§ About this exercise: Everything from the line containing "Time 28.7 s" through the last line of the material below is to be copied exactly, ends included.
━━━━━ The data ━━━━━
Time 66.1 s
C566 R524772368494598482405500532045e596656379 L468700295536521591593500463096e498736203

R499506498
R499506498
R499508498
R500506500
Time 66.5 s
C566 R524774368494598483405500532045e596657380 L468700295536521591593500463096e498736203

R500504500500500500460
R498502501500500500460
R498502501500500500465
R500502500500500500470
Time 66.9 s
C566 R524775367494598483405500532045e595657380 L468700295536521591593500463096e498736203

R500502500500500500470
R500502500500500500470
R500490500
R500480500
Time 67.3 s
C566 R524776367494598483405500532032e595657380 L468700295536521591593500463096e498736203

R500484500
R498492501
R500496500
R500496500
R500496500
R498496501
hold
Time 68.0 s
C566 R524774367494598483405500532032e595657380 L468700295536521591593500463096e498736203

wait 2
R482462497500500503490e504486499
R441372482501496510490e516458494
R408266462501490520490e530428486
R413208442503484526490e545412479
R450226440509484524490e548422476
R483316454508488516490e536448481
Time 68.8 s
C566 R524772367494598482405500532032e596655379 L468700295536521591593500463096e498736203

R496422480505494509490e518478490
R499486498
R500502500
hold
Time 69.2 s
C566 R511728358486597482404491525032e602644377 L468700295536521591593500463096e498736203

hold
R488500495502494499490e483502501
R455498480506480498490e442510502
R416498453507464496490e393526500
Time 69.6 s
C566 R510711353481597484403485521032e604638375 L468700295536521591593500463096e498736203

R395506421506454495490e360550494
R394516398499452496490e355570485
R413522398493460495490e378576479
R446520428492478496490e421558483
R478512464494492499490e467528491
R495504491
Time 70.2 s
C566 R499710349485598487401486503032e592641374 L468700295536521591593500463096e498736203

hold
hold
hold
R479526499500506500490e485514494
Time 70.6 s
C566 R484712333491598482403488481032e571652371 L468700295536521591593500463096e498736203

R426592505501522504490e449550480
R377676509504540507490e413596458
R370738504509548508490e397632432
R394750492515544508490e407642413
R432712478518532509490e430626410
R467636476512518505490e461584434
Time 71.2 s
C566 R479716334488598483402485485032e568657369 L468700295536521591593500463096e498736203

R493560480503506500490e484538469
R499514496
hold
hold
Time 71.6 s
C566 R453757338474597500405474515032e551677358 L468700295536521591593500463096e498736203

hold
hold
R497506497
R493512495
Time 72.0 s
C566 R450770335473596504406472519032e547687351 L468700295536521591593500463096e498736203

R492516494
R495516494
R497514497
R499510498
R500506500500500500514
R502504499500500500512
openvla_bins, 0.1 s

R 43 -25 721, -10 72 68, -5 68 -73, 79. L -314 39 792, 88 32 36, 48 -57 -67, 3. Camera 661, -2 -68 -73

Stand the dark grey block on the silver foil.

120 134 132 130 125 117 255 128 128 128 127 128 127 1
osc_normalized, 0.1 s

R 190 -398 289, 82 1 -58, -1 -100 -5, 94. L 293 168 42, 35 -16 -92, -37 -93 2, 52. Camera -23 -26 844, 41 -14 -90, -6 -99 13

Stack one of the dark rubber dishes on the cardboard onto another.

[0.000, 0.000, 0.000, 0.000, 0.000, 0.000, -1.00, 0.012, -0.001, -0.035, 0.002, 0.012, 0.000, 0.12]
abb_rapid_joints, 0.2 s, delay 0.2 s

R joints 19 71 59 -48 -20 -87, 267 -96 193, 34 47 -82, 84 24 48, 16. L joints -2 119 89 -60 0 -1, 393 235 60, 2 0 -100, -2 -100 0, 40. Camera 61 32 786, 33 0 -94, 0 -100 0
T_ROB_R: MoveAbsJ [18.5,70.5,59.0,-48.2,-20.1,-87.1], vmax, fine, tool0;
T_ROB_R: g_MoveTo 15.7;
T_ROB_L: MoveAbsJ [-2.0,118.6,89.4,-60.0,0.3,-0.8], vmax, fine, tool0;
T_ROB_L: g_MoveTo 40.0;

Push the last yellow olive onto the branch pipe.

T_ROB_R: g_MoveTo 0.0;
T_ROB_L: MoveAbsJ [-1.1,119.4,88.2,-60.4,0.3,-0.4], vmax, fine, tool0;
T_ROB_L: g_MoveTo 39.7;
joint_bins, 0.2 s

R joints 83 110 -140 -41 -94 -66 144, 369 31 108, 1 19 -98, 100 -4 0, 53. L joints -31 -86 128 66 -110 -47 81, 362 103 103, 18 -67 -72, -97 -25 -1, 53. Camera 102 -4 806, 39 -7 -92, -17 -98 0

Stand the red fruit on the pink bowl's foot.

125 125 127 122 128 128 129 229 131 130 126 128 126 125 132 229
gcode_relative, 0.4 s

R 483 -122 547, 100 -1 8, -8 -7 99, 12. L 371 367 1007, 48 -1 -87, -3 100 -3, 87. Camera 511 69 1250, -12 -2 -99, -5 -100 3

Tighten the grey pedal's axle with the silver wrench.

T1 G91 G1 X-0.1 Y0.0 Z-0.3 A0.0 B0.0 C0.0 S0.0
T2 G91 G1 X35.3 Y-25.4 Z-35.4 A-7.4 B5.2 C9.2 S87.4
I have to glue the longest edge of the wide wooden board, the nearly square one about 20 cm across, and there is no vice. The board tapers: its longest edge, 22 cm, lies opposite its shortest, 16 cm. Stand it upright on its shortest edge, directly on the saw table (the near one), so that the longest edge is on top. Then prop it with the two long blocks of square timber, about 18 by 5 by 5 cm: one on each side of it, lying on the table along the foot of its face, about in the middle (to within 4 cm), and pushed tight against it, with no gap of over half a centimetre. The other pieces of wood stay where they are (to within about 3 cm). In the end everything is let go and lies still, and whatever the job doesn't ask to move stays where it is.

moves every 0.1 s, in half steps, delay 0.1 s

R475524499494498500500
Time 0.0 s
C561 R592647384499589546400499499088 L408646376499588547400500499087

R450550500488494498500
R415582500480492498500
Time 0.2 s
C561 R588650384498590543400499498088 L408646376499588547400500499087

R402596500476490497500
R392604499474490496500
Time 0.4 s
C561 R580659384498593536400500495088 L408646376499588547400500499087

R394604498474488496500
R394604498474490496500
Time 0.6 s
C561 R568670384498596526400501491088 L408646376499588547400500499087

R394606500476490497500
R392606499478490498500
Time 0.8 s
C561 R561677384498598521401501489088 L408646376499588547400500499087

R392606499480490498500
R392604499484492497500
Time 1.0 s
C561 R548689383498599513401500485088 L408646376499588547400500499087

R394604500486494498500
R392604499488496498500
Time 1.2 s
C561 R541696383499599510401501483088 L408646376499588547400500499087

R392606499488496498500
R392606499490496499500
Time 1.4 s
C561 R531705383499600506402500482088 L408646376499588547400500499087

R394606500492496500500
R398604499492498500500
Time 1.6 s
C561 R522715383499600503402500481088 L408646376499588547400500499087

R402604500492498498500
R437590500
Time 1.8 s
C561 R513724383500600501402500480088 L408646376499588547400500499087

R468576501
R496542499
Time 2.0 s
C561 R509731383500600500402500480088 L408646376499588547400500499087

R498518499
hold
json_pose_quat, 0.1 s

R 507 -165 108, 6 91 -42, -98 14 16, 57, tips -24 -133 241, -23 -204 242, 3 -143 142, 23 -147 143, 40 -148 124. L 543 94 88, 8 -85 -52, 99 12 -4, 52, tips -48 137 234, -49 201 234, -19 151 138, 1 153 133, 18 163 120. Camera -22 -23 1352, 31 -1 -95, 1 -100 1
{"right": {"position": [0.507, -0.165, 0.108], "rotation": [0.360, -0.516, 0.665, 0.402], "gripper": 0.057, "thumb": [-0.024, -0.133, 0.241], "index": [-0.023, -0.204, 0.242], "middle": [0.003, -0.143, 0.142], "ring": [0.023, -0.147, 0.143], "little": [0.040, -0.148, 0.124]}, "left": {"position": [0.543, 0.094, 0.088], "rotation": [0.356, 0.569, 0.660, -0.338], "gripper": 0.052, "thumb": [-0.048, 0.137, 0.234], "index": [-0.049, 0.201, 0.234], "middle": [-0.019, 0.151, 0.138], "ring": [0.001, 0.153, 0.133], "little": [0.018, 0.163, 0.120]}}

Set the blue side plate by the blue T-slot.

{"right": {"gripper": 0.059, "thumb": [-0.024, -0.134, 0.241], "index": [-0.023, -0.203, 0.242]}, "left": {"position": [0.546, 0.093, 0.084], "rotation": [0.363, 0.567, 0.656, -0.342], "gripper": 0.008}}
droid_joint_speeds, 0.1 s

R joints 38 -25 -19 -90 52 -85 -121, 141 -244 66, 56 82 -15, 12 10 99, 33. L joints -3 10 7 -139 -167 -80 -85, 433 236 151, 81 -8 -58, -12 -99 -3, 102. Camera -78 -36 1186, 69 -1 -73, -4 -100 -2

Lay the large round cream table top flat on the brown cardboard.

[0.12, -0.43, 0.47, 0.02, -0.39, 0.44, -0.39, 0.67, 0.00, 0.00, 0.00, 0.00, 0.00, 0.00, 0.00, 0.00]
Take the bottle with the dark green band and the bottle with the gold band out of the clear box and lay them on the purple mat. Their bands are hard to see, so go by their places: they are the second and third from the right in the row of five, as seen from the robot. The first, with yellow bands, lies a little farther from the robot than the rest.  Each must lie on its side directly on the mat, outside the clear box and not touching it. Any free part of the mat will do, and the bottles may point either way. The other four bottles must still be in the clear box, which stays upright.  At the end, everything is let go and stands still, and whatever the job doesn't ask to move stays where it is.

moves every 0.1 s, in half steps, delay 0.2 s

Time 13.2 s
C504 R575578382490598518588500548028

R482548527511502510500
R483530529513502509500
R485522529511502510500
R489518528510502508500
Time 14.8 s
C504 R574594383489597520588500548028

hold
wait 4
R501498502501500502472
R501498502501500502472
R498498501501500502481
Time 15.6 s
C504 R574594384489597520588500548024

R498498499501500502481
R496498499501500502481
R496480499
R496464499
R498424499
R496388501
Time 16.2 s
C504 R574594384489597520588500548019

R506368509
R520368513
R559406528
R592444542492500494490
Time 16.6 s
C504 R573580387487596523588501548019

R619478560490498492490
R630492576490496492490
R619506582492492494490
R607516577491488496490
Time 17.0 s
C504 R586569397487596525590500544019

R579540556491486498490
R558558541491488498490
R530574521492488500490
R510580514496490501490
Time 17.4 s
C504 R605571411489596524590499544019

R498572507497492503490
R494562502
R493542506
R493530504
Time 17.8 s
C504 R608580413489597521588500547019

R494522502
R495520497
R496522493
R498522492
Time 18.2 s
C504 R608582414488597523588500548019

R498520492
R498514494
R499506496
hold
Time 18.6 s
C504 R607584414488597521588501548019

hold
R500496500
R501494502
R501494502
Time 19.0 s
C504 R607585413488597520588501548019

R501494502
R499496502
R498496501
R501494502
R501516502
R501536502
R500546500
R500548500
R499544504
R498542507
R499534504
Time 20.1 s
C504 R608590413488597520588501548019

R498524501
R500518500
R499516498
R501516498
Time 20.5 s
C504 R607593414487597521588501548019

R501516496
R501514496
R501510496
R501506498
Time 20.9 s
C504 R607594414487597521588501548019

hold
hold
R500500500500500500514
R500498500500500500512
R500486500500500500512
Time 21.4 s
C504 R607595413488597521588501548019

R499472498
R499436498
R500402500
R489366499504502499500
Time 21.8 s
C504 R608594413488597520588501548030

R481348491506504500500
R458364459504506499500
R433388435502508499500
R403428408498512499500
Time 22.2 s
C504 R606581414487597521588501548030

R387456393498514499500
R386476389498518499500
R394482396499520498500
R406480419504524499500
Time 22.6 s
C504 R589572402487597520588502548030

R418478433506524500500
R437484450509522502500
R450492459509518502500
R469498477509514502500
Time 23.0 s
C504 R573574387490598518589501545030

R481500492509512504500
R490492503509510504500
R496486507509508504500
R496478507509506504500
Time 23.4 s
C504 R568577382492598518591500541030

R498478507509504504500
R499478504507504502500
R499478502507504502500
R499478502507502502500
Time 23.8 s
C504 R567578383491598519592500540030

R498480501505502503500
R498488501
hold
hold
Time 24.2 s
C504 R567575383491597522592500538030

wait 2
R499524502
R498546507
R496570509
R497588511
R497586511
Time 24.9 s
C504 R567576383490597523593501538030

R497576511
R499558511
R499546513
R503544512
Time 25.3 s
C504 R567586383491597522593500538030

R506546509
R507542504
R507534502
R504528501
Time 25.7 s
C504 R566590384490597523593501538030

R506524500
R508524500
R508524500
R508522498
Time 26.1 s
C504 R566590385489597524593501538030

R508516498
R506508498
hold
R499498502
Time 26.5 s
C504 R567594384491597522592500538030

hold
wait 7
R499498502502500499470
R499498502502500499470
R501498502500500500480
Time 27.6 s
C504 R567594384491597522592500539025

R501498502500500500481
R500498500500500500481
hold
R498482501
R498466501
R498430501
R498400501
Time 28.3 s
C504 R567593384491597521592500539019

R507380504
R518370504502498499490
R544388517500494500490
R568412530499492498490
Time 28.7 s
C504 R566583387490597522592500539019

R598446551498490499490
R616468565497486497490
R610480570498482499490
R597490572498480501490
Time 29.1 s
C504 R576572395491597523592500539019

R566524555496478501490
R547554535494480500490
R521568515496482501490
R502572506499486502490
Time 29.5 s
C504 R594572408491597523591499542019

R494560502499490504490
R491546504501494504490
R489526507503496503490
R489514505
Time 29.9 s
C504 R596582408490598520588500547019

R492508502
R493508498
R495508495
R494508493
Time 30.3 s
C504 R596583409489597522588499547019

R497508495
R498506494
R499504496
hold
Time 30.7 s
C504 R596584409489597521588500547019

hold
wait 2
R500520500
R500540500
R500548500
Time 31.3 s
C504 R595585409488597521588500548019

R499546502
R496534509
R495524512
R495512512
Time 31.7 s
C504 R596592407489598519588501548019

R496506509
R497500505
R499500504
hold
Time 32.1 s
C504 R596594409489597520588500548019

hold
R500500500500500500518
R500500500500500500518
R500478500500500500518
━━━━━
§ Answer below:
Time 28.7 s
C504 R566583387490597522592500539019

R598446551498490499490
R616468565497486497490
R610480570498482499490
R597490572498480501490
Time 29.1 s
C504 R576572395491597523592500539019

R566524555496478501490
R547554535494480500490
R521568515496482501490
R502572506499486502490
Time 29.5 s
C504 R594572408491597523591499542019

R494560502499490504490
R491546504501494504490
R489526507503496503490
R489514505
Time 29.9 s
C504 R596582408490598520588500547019

R492508502
R493508498
R495508495
R494508493
Time 30.3 s
C504 R596583409489597522588499547019

R497508495
R498506494
R499504496
hold
Time 30.7 s
C504 R596584409489597521588500547019

hold
wait 2
R500520500
R500540500
R500548500
Time 31.3 s
C504 R595585409488597521588500548019

R499546502
R496534509
R495524512
R495512512
Time 31.7 s
C504 R596592407489598519588501548019

R496506509
R497500505
R499500504
hold
Time 32.1 s
C504 R596594409489597520588500548019

hold
R500500500500500500518
R500500500500500500518
R500478500500500500518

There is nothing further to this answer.